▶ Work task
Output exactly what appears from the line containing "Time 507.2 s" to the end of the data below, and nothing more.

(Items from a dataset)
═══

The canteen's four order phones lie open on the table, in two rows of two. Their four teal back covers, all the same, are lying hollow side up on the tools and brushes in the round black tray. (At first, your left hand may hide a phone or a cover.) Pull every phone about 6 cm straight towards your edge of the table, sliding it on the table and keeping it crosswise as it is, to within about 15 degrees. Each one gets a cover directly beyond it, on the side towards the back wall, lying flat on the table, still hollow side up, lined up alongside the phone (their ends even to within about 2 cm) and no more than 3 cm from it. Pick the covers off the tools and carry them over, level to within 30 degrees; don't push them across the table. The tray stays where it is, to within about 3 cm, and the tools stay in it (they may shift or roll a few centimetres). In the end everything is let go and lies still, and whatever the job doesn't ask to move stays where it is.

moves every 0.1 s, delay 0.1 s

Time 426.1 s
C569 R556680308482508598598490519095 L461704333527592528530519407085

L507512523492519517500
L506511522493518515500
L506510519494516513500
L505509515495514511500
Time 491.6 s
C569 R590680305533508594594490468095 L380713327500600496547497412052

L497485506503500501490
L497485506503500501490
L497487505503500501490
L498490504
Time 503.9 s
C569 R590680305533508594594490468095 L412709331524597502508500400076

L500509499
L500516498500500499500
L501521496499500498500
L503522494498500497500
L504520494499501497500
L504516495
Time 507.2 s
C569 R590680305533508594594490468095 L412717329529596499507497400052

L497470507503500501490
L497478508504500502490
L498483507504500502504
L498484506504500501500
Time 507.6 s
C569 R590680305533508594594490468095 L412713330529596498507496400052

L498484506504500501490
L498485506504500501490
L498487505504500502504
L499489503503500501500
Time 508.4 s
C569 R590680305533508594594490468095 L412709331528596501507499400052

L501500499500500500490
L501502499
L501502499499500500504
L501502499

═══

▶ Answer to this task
Time 507.2 s
C569 R590680305533508594594490468095 L412717329529596499507497400052

L497470507503500501490
L497478508504500502490
L498483507504500502504
L498484506504500501500
Time 507.6 s
C569 R590680305533508594594490468095 L412713330529596498507496400052

L498484506504500501490
L498485506504500501490
L498487505504500502504
L499489503503500501500
Time 508.4 s
C569 R590680305533508594594490468095 L412709331528596501507499400052

L501500499500500500490
L501502499
L501502499499500500504
L501502499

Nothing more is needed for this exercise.